Calculate Malaria Incidence from Routine Health Facility Data (N0-N5)

Calculates malaria incidence at the admin-month level (e.g., district-month) using a structured cascade framework (N0 through N5) to adjust for testing gaps, reporting incompleteness, and care-seeking behavior. Facility-level data is aggregated to admin level before calculating incidence. Returns a validated dataset with all incidence levels, quality flags, and source tracking.

Usage

calc_incidence(
  data,
  levels = c("N0", "N1", "N2", "N3"),
  hf_var = "hf_uid",
  adm0_var = NULL,
  adm1_var = "adm1",
  adm2_var = "adm2",
  adm3_var = NULL,
  date_var = "date",
  year_var = "year",
  pop_var = "pop",
  conf_var = "conf",
  test_var = "test",
  pres_var = "pres",
  tpr_var = "tpr",
  reprate_var = "reprate",
  cs_public_var = "cs_public",
  cs_private_var = "cs_private",
  cs_none_var = "cs_none",
  cs_none_divisor = 2,
  rate_multiplier = 1000,
  scale_factor = lifecycle::deprecated(),
  include_flags = FALSE,
  suffix = NULL,
  group_by = NULL,
  return_facility = FALSE
)

Arguments

data: Routine health facility data at facility-month level (data.frame or tibble).

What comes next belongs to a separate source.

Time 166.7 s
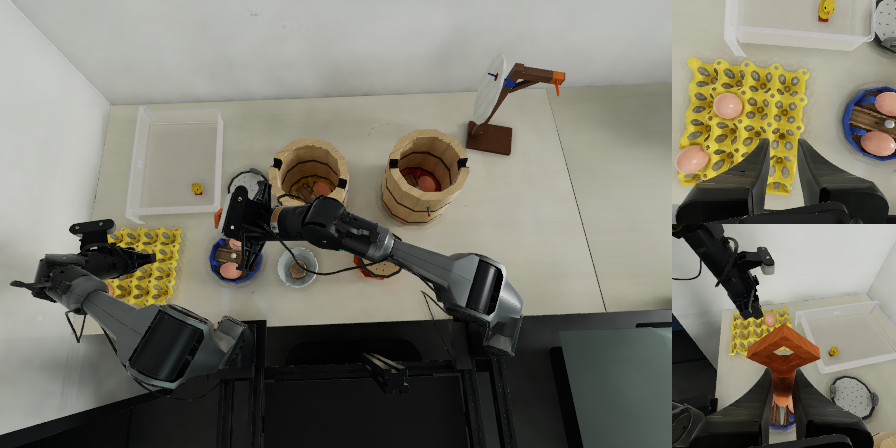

Must contain one row per facility per month.
levels: Character vector specifying which incidence levels to calculate (default: c("N0", "N1", "N2", "N3")). Can specify subset like c("N0", "N1") or include N4/N5 with c("N0", "N1", "N2", "N3", "N4", "N5").
hf_var: Column name for health facility unique identifier (default: "hf_uid"). Set to NULL when data is already aggregated at the admin level and has no facility identifier.
adm0_var: Column name for national/country level. If NULL (default), creates a single "country" value for all records.
adm1_var: Column name for first administrative level/region (default: "adm1").
adm2_var: Column name for second administrative level/district (default: "adm2").
adm3_var: Column name for third administrative level/sub-district. If NULL (default), adm3 column is not included in output.
date_var: Column name for date of reporting period (default: "date").
year_var: Column name for year (default: "year"). Used for year-level aggregation in summary output.
pop_var: Column name for population denominator (default: "pop"). Must be present in data.
conf_var: Column name for number of confirmed malaria cases (default: "conf").
test_var: Column name for number of individuals tested (default: "test").
pres_var: Column name for number of presumed cases (default: "pres").
tpr_var: Column name for test positivity rate (default: "tpr"). Must be present in data for N1/N2/N3 calculations.
reprate_var: Column name for reporting rate (default: "reprate"). Must be present in data for N2/N3 calculations.
cs_public_var: Column name for proportion seeking care at public facilities (default: "cs_public"). Required for N3.
cs_private_var: Column name for proportion seeking care at private facilities (default: "cs_private"). Required for N3.
cs_none_var: Column name for proportion seeking no care (default: "cs_none"). Required for N3/N4/N5.
cs_none_divisor: Numeric. Divisor applied to cs_none for N5 calculation (default: 2). N5 uses cs_none / cs_none_divisor instead of cs_none, producing a more conservative estimate than N4.
rate_multiplier: Denominator for incidence rate calculation (default: 1000, for cases per 1,000 population).
scale_factor: Deprecated. Use rate_multiplier instead.
include_flags: Logical; if TRUE, includes all quality flag columns in the output. If FALSE (default), returns only the core incidence variables without flags.
suffix: Character string to append to incidence column names (default: NULL). If provided (e.g., suffix = "u5"), output columns will be named n0_cases_u5, n0_incidence_u5, etc. Useful for distinguishing outputs for different population groups.
group_by: Character vector of additional column names to group by (e.g. facility type, urban/rural). These columns are preserved through aggregation and appear in output. Default NULL.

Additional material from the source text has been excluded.